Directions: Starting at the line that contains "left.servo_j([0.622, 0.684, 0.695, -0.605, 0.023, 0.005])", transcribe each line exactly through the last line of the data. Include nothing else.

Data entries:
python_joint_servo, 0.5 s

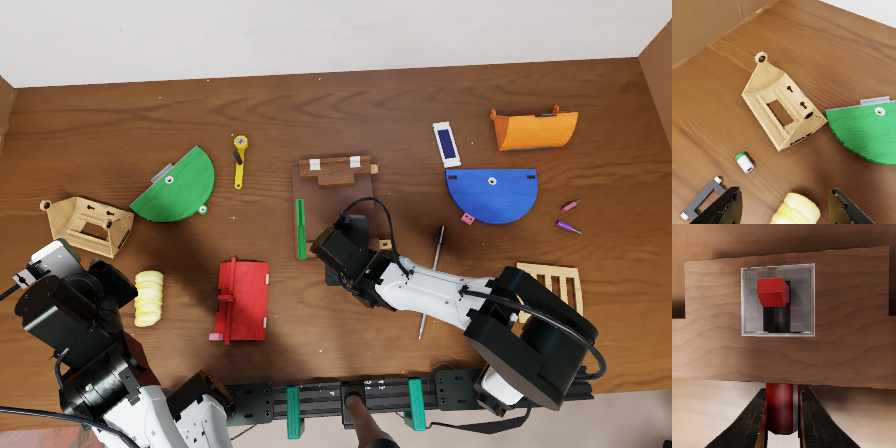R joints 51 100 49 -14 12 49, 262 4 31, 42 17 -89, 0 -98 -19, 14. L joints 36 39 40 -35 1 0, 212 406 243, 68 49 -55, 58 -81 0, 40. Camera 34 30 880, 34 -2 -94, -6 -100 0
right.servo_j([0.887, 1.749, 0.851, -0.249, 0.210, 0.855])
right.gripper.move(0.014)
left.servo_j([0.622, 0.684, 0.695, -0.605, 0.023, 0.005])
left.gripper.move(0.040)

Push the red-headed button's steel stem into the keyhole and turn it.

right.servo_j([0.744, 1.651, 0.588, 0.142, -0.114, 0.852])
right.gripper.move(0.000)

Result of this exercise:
left.servo_j([0.622, 0.684, 0.695, -0.605, 0.023, 0.005])
left.gripper.move(0.040)

Push the red-headed button's steel stem into the keyhole and turn it.

right.servo_j([0.744, 1.651, 0.588, 0.142, -0.114, 0.852])
right.gripper.move(0.000)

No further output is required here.